< Psalmen 66 >

1 Een lied, een psalm, voor den opperzangmeester. Juicht Gode, gij ganse aarde!
Unto the end, a canticle of a psalm of the resurrection. Shout with joy to God, all the earth,
2 Psalmzingt de eer Zijns Naams; geeft eer Zijn lof.
Sing ye a psalm to his name; give glory to his praise.
3 Zegt tot God: Hoe vreselijk zijt Gij in Uw werken! Om de grootheid Uwer sterkte zullen zich Uw vijanden geveinsdelijk aan U onderwerpen.
Say unto God, How terrible are thy works, O Lord! in the multitude of thy strength thy enemies shall lie to thee.
4 De ganse aarde aanbidde U, en psalmzinge U; zij psalmzinge Uw Naam. (Sela)
Let all the earth adore thee, and sing to thee: let it sing a psalm to thy name.
5 Komt en ziet Gods daden; Hij is vreselijk van werking aan de mensenkinderen.
Come and see the works of God; who is terrible in his counsels over the sons of men.
6 Hij heeft de zee veranderd in het droge; zij zijn te voet doorgegaan door de rivier; daar hebben wij ons in Hem verblijd.
Who turneth the sea into dry land, in the river they shall pass on foot: there shall we rejoice in him.
7 Hij heerst eeuwiglijk met Zijn macht; Zijn ogen houden wacht over de heidenen; laat de afvalligen niet verhoogd worden. (Sela)
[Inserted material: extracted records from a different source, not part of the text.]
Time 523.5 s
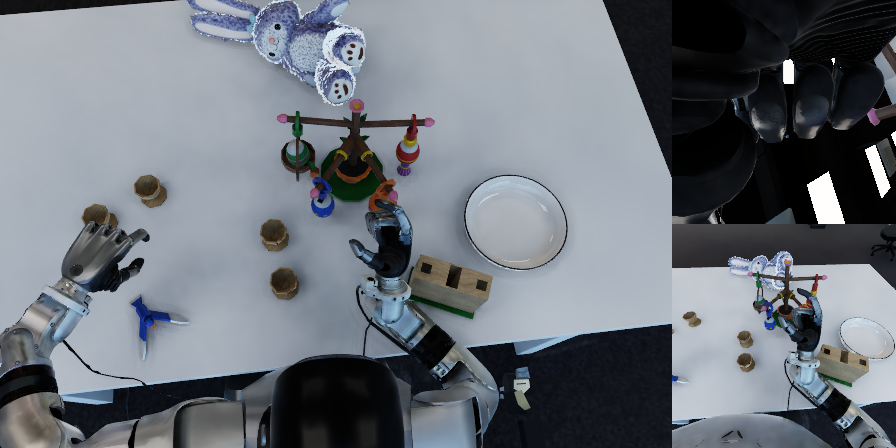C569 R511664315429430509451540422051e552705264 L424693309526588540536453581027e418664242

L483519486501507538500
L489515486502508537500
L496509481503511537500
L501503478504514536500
Who by his power ruleth for ever: his eyes behold the nations; let not them that provoke him he exalted in themselves.
8 Looft, gij volken! onzen God; en laat horen de stem Zijns roems.
O bless our God, ye Gentiles: and make the voice of his praise to be heard.
9 Die onze zielen in het leven stelt, en niet toelaat, dat onze voet wankele.
Who hath set my soul to live: and hath not suffered my feet to be moved:
10 Want Gij hebt ons beproefd, o God! Gij hebt ons gelouterd, gelijk men het zilver loutert;
For thou, O God, hast proved us: thou hast tried us by fire, as silver is tried.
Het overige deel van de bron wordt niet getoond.